Tanner is my oldest, Connor was unplanned. But has been such a blessing to our family. He has been such a great brother for Tanner. Tanner and Connor have loved each other from the very beginning! They play (and fight) together, learn from each other, and push each others limits. It's so fun to watch. Connor puts up with all the extra appts, and therapies, and does so with a smile! He doesn't see Tanner as different. He sees Tanner as his brother!






 

Day # 29 

Spina Bifida is one of those roads. A hard road at times, but beautiful destinations and futures. So many awesome people that we've come to know along the way. We support one another, and that's what love is. To all those out there, you know who you are.
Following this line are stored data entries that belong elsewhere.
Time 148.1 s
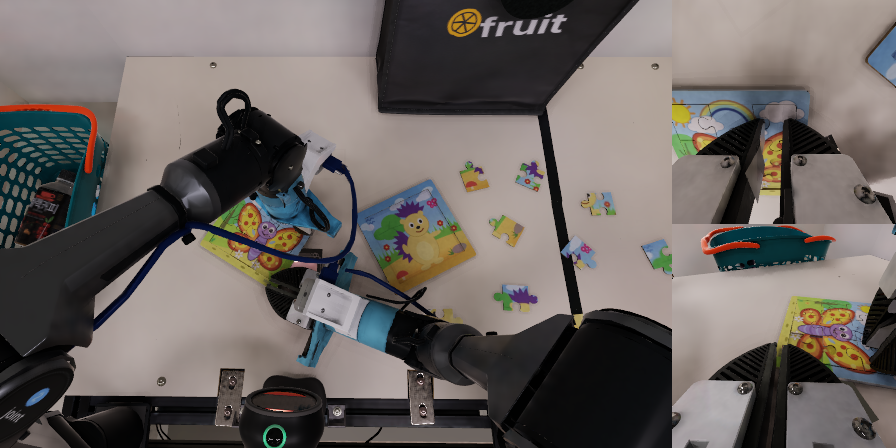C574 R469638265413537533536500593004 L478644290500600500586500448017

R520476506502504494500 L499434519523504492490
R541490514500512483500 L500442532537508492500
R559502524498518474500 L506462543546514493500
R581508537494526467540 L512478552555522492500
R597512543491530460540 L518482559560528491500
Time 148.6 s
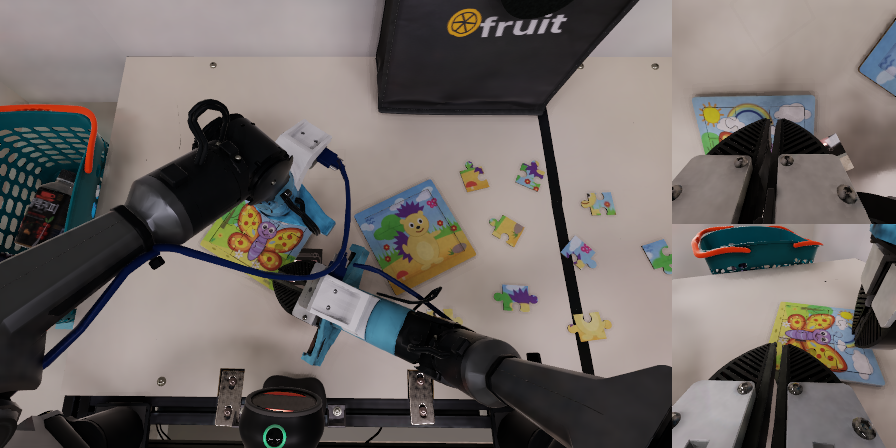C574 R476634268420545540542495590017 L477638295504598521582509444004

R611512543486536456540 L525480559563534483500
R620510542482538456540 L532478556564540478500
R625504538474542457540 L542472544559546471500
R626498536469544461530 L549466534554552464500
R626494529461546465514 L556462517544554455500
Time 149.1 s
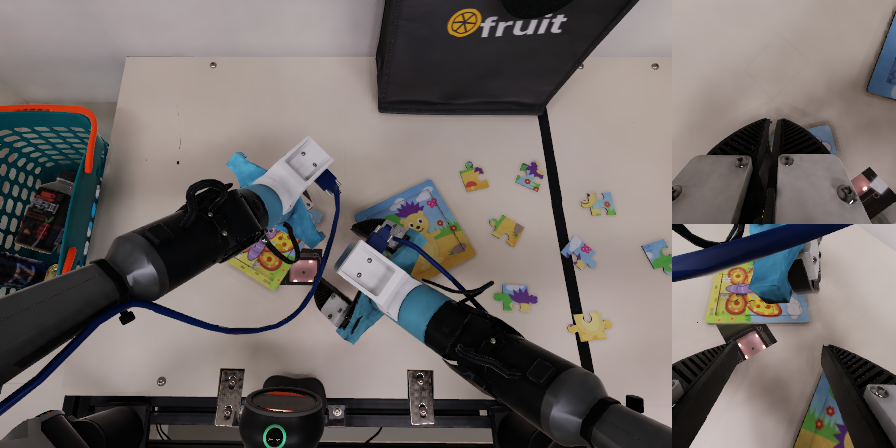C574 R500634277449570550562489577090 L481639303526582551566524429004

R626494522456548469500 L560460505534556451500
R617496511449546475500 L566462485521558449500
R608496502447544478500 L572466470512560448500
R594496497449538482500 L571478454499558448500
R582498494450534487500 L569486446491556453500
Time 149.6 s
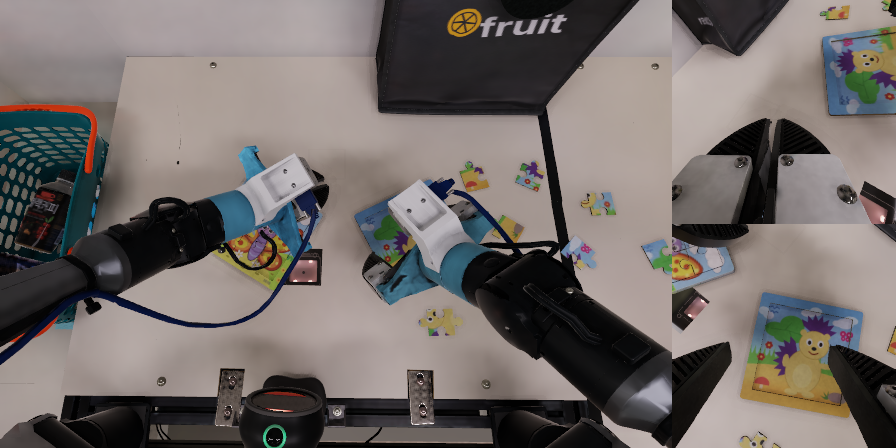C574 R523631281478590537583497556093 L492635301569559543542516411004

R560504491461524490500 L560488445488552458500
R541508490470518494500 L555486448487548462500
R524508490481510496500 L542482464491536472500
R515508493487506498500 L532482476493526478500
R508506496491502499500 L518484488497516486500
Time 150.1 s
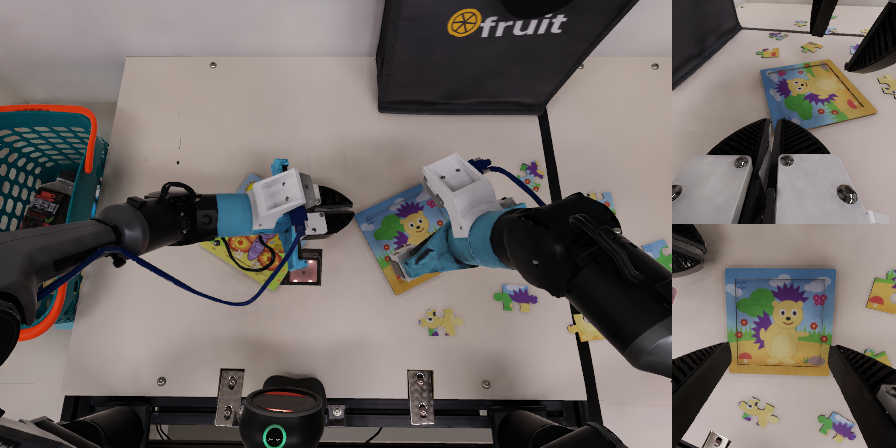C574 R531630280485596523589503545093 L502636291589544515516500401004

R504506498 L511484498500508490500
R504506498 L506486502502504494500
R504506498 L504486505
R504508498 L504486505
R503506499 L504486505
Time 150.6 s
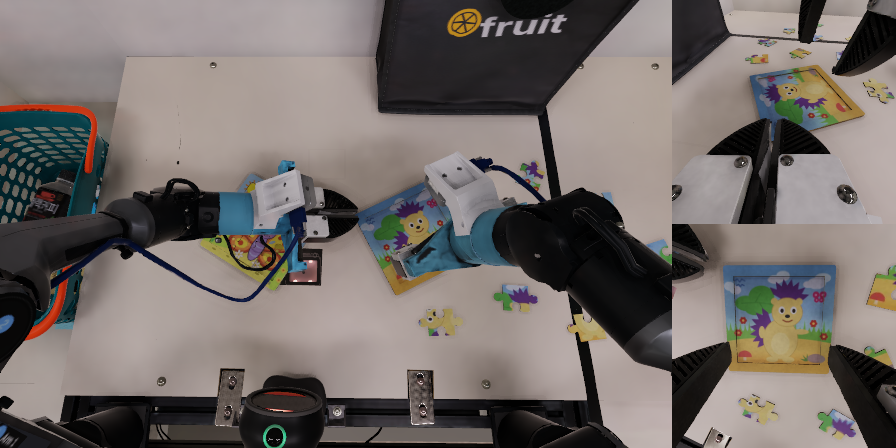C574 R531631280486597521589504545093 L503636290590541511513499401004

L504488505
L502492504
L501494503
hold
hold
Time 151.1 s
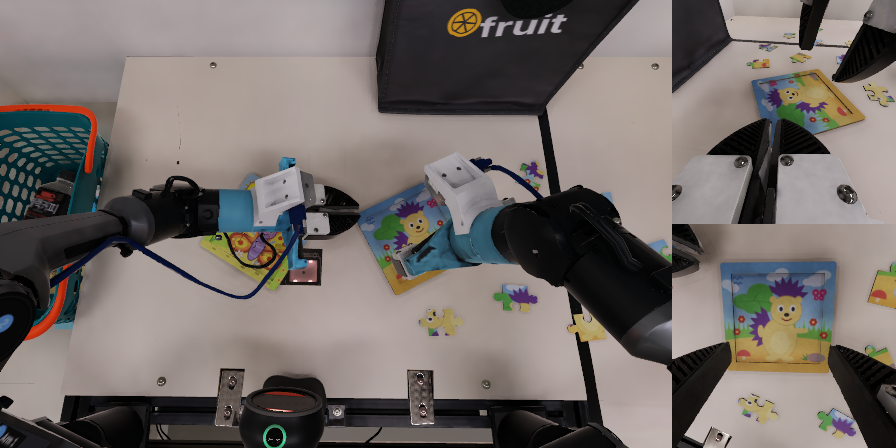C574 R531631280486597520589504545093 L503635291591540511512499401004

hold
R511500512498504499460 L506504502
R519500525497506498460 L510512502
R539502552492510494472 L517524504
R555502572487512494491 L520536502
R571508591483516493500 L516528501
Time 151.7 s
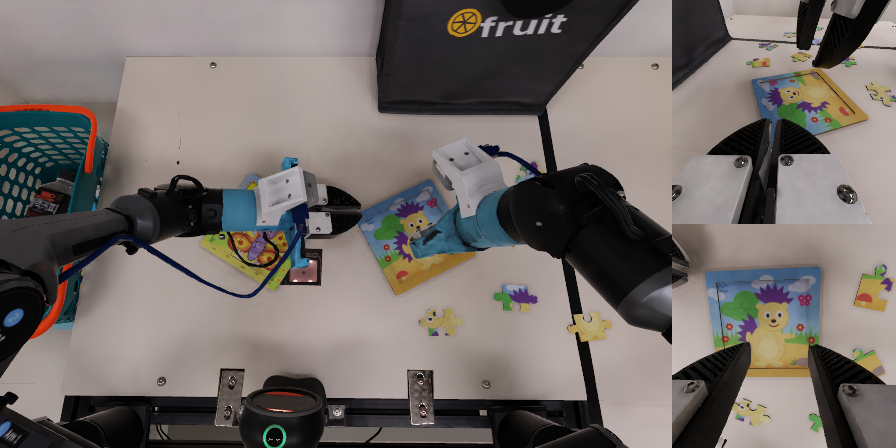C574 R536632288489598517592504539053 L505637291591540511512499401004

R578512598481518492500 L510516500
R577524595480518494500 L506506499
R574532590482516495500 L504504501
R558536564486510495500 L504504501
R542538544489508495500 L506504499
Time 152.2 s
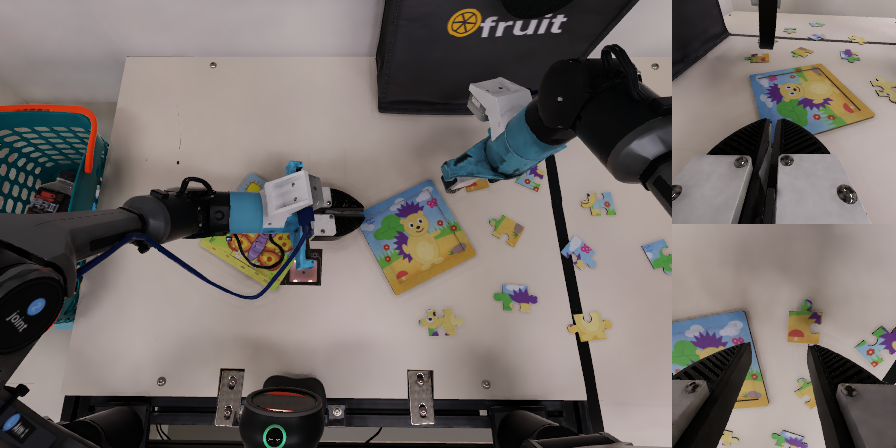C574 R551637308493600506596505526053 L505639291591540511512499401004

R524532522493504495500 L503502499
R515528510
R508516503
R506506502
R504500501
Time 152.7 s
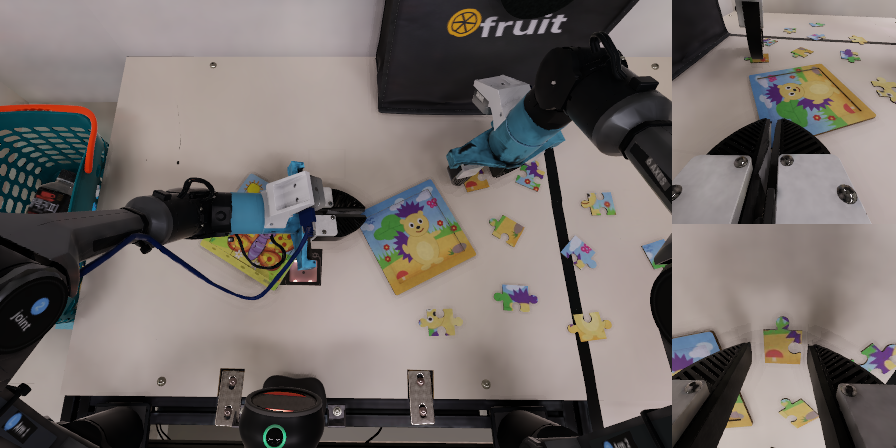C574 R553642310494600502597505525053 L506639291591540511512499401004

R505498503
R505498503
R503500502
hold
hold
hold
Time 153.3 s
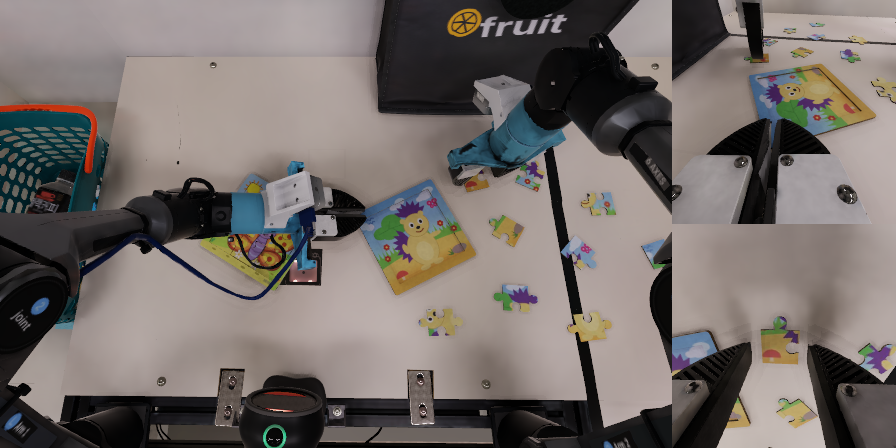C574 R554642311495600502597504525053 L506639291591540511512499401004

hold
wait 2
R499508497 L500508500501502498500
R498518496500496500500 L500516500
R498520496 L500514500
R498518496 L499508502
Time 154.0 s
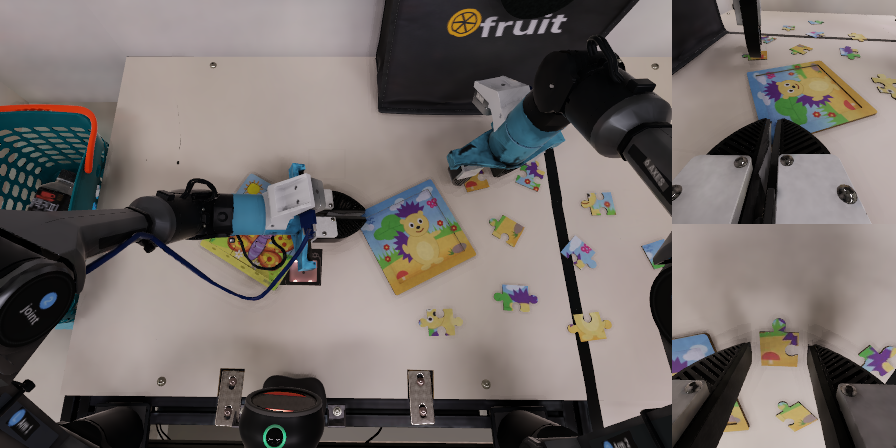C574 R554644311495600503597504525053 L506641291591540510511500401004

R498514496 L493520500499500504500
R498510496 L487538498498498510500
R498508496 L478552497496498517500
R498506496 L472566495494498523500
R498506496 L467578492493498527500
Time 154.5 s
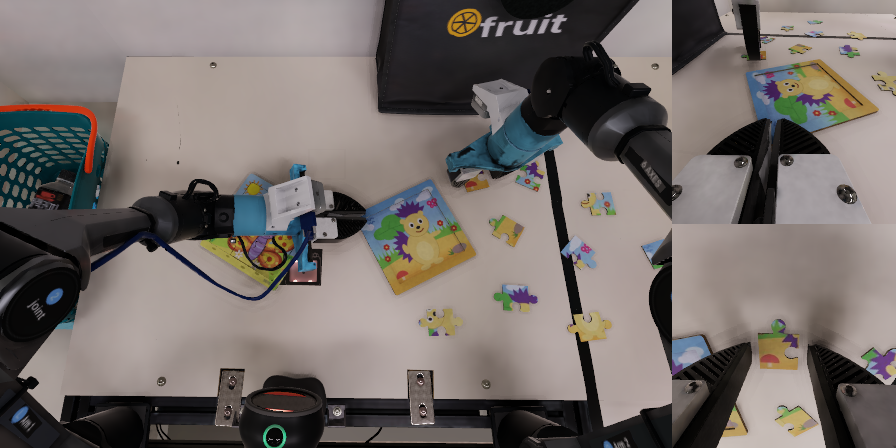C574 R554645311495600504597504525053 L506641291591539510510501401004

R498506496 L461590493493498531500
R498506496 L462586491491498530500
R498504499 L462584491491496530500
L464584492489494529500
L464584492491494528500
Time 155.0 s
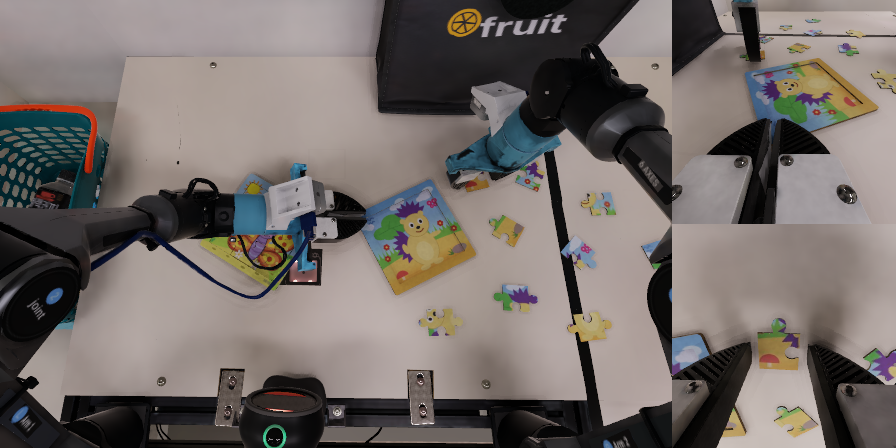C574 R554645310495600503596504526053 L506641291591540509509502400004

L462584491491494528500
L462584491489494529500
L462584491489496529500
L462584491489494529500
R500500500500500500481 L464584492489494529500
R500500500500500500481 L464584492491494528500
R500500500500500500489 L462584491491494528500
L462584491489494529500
Thank you for your friendship, love, companionship, and for simply caring. 


Day # 30 



Day # 31

Having a child born with Spina Bifida does not make me any stronger, wiser, or more courageous than any other mom. I've simply learned to adapt to our new life because I love my child, and well, do I really have another choice?
There is one saying that I've heard often, and am starting to dread hearing. "God only gives special kids to special people." With all due respect, I am beginning to dislike that saying. I smile on the outside, but scream on the inside. I know that people mean the best by it, but its not what moms of special needs kids need to hear. And its also not the truth. The truth is that God can give anyone, even you, a child with special needs.

I never thought it would happen to me. But it has, and I wouldn't ever change it!
So next time you see a special needs child out with their family, remember this.
"God doesn't give children with special needs to strong people; He gives children with special needs to ordinary, weak people and then gives them strength. Raising a child with special needs doesn't take a special family, it makes a special family."